Наташа, божество, мое, нет, мало, Христос мой, дай руку, слушай: никто так не был любим, как ты. Всей этой вулканической душой, мечтательной, я полюбил тебя, — этого мало: я любил славу — бросил и эту любовь прибавил, я любил друзей — и это тебе, я любил… ну, люблю тебя одну, и ты должна быть моя, и скоро, потому что я сиротою без тебя. Ах, жаль мне маменьку. Ну, пусть она представит себе, что я умер. Я плачу, Наташа. Ах, кабы я мог спрятать мою голову на твоей груди. Ну, посмотрим друг на друга долго. Да не пиши, пожалуйста, возражений, ты понимаешь чего. Дай мне окрепнуть в этой мысли. Прощай. Ты сгоришь от моей любви, это огонь, один огонь.
Твой Александр.
* * *
3 марта
Итак, совершилось. Теперь я отдаюсь слепо Провидению, только то я упросил, просьба услышана, твой поцелуй горит на моих устах, рука еще трепещет от твоей руки. Наташа, я говорил какой-то вздор, говорил не языком, ту речь, широкую как Волга, слышала ты. Это свиданье наше, его у нас никто не отнимет. Это первая минута любви полной, память ее пройдет всю жизнь, и когда явится душа там, она скажет Господу, что испытала все святое, скажет о 3 марте. Все волнуется… но не так, как вчера, о, нет, что-то добродетельное (я не умею выразить), светлое, упоение — слышал я слово любви из твоих уст, что же я услышу когда-нибудь после полнее, голос Бога? — Это он-то и был. Ты благословила меня, когда я пошел, но вряд заметила ли, что тогда было со мной, я приподнял руку, хотел благословить тебя, взглянул, и рука опустилась, передо мной стоял ангел, чистый, Божий — молиться ему, — а благословляет он, и я не поднял руку.

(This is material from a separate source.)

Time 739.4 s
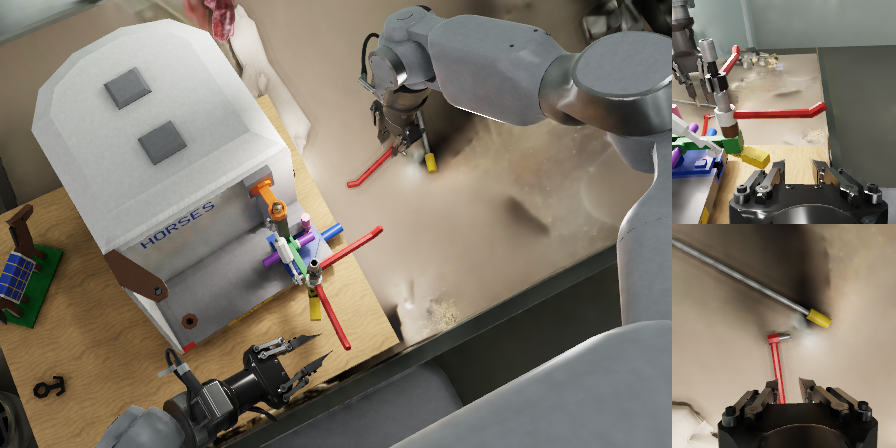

Но теперь все это у меня смутно, перепутано, все поглощено одним — видел любовь, видел воплощение ангела, и быстро, как молния, и также ярко, оно прошло, — о, нет, оно в нас, оно вечно, это свиданье. — Теперь я силен и свят, — мне свиданье было необходимо. Natalie, пусть же Провидьте безусловно царить над нами, лишь бы указывало оно путь, — идем. Быть великим человеком, быть ничтожным, — все, все, да и разницы нет, выше я не буду. Не молния, а северное сияние, нежно-лазоревое, трепещущее, окруженное снегом. Я чувствовал огонь твоих щек, твой локон касался, я прижимал тебя к этой груди, которая три года задыхалась при одной мысли. Ты говорила. Чего же больше, умрем. Нет, и это слишком, воля Провидения безусловная. И будто это не сон? Ну, пусть сон, за него нельзя взять не сон вселенной. Довольно, прощай, еще благослови путника, еще пламенный поцелуй его любви тебе.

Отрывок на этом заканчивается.